Greenhouse gas efflux from an impacted Malaysian tropical peat swamp (Invited)

Tropical peatlands constitute ~11% of global peatland area and ~12% of the global peat C pool. Malaysia alone contains 10% of tropical peats. Due to rising global demands for food and biofuels, SE-Asia peat swamp forest ecosystems are threatened by increasing amounts of drainage, fire and conversion to plantation. These processes can change the GHG emissions and thus net ecosystem C balance. However, in comparison to temperate and boreal peatlands, there is a lack of data on terrestrial-aquatic-atmospheric carbon transfer from tropical peatlands, both those that are little disturbed and those facing anthropogenic pressures. Lateral transport of soil-respired carbon, and fluvial respiration or UV-oxidation of terrestrial DOC primes atmospheric carbon dioxide efflux. We now know that DOC lost from disturbed tropical peat swamp forests can be centuries to millennia old and originates deep within the peat column - this carbon may fuel efflux of old carbon dioxide and so anthropogenic land-use change renders the older, slower carbon cycles shorter and faster. Currently we have no knowledge of how significant ';older-slower' terrestrial-aquatic-atmospheric cycles are in disturbed tropical peatlands. Further, in some areas for commercial reasons, or by conservation bodies trying to minimise peat habitat loss, logged peats have been left to regenerate. Consequently, unpicking the legacy of multiple land uses on magnitude, age and source of GHG emissions is challenging but required to support land management decisions and projections of response to a changing climate. Here, we present the results of our first field campaign in July 2013 to the Raja Musa and Sungai Karang Peat Swamp Forest Reserves in North Selangor, Malaysia. This is one of Malaysia's largest oceanic peat swamps, and has been selectively logged and drained for 80 years, but is now subject to a 30 year logging ban to aid forest regeneration and build up wood stocks.

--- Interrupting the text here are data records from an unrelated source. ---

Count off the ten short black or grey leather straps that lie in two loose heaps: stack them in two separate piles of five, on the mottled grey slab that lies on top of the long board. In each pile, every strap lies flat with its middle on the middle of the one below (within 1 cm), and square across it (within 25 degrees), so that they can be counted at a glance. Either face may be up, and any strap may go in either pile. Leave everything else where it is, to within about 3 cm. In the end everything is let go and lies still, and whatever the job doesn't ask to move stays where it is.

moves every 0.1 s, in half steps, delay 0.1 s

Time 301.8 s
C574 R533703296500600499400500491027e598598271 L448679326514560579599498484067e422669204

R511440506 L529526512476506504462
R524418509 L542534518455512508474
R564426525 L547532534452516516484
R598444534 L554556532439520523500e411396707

From sites subject to different land use, we will present measurements of i) spatial variation in fluvial carbon dioxide and methane concentrations and associated efflux rates, and ii) the stable carbon isotopic composition of DIC and novel determination of the age of the effluxed carbon dioxide. From this we can consider if younger-faster or older-slower carbon cycling dominates the terrestrial-aquatic-atmospheric C transfer during this dry period sampling.